Differential equation models, or phase-plane models, for biomarker dynamics involve a three-step process: estimate individual-level position and velocity; fit a group-level model of velocity y vs position x; and integrate to produce a trajectory x(t). Reprinted by permission from Springer Nature: Oxtoby, N.P. et al., Learning Imaging Biomarker Trajectories from Noisy Alzheimer’s Disease Data Using a Bayesian Multilevel Model. In: Cardoso, M.J., Simpson, I., Arbel, T., Precup, D., Ribbens, A. (eds) Bayesian and grAphical Models for Biomedical Imaging. Lecture Notes in Computer Science, vol 8677, pp. 85–94 Ⓒ(2014) [41]. (a) Data. (b) Differential fit. (c) Est. trajectory. (d) Stochastic model

4.1.3 Hybrid Discrete-Continuous Models

Recent work introduced the temporal EBM (TEBM) [43, 44], which augments event-based modeling with hidden Markov modeling to produce a hybrid discrete-continuous D3PM. This is a halfway house between discrete models (great for medical decision making) and continuous models (great for detailed understanding of disease progression). Trained on data from ADNI, the TEBM revealed the full timeline of the pathophysiological cascade of Alzheimer’s disease, as shown in Fig. 8.

Fig. 8
A timeline chart of disease time in years marks no event A B E T A, ventricles T A U, P T A U, A D A S 13, R A V L T, M M S E, hippocampus, entorhinal, fusiform, mid-temporal, and whole-brain. 2 arrows labeled patient Y of A D, age = 88.5, and X of M C I, age = 69.5 are above.

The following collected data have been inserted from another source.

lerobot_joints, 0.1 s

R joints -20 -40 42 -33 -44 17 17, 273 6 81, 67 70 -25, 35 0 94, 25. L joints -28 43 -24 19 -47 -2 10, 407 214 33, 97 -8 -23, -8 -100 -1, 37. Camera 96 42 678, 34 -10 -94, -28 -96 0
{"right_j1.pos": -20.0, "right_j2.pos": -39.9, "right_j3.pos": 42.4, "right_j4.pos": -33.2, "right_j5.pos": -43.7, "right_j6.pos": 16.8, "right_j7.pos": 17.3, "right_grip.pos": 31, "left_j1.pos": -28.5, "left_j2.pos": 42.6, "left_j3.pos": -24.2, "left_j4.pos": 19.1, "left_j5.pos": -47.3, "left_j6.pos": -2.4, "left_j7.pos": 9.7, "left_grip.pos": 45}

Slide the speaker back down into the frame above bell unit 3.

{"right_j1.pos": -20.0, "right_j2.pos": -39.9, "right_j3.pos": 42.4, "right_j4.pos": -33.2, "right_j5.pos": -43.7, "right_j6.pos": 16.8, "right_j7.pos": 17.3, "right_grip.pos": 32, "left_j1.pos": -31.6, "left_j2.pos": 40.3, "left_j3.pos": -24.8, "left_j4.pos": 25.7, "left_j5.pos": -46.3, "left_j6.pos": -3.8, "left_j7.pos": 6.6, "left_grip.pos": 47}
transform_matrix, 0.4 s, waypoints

Alzheimer’s disease sequence and timeline estimated by a hybrid discrete-continuous D3PM: the temporal event-based model [43, 44]. Permission to reuse was kindly granted by the authors of [43]

4.2 Subtyping Using Longitudinal Data

Clustering longitudinal data without a well-defined time axis can be extremely difficult. Jointly estimating latent time for multiple trajectories is an identifiability challenge, i.e., multiple parameter combinations can explain the same data. This is particularly challenging when observations span a relatively small fraction of the full disease timeline, as in age-related neurodegenerative diseases.

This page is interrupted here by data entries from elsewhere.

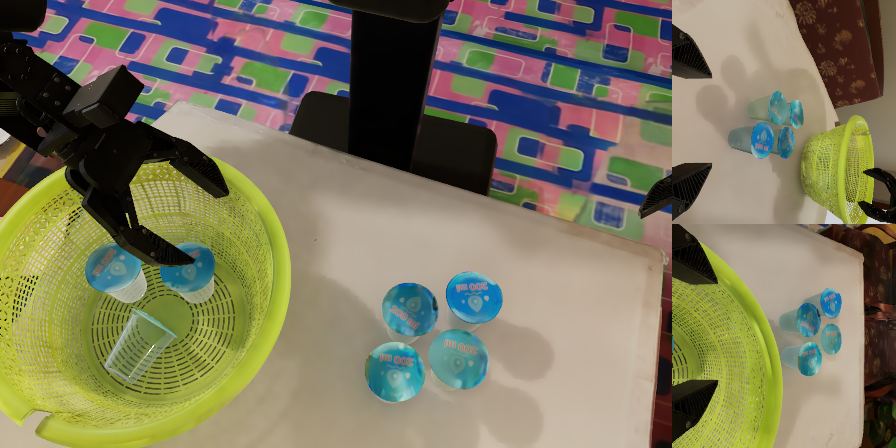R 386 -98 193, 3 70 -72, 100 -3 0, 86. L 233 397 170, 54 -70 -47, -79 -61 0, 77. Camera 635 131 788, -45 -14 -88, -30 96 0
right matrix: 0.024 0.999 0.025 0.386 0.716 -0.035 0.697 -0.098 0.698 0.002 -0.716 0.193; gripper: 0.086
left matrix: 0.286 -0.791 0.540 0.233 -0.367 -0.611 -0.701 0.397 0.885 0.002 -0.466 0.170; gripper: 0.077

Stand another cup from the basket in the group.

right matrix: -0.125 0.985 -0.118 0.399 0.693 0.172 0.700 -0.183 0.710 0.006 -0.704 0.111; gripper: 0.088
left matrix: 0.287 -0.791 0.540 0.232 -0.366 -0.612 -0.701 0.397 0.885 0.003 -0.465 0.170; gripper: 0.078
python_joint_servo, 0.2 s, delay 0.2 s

Chen et al. [45] introduced SubLign for subtyping and aligning longitudinal disease data. The authors frame the challenge eloquently as having misaligned, interval-censored data: left censoring from patients being observed only after disease onset and right censoring from patient dropout in more severe disease. SubLign combines a deep generative model (based on a recurrent neural network [46]) for learning individual latent time-shifts and parametric biomarker trajectories using a variational approach, followed by k-means clustering. It was applied to data from a Parkinson’s disease cohort to recover some known clinical phenotypes in new detail.

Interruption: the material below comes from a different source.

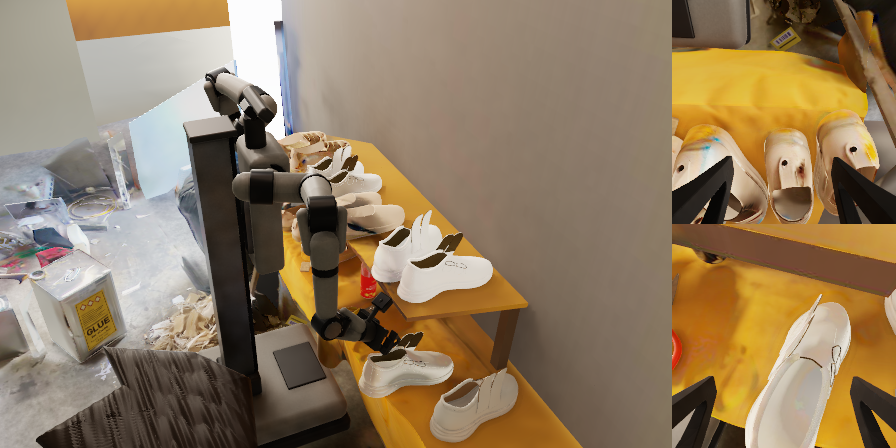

Poulet and Durrleman [47] recently added mixture-model clustering to the nonlinear mixed model approach of disease course mapping [36]. The framework jointly estimates model parameters and subtypes using a modification of the expectation-maximization algorithm. In simulated data experiments, their approach outperforms a naive baseline. Experiments on real data in Alzheimer’s disease distinguished rapid from slow clinical progression, with minimal differences in biomarker trajectories.

5 Conclusion

Twenty-first century medicine faces many challenges due to aging populations worldwide, including increasing socioeconomic burden from age-related brain disorders like Alzheimer’s disease. Many failed clinical trials fueled intense debate in neurology in the first decade of this century, culminating in the prominent hypothesis of Alzheimer’s disease progression as a pathophysiological cascade of dynamic biomarker events. This inspired the emergence of data-driven disease progression modeling (D3PM) from the computer science community during the second decade of the twenty-first century—an explosion of quantitative models for neurodegenerative disease progression enabling numerous high-impact insights across multiple brain disorders. The community continues to build and share open-source code (see Box 4) and run machine learning challenges [48,49,50]. What will the third decade of the twenty-first century bring for this exciting subset of machine learning for brain disorders?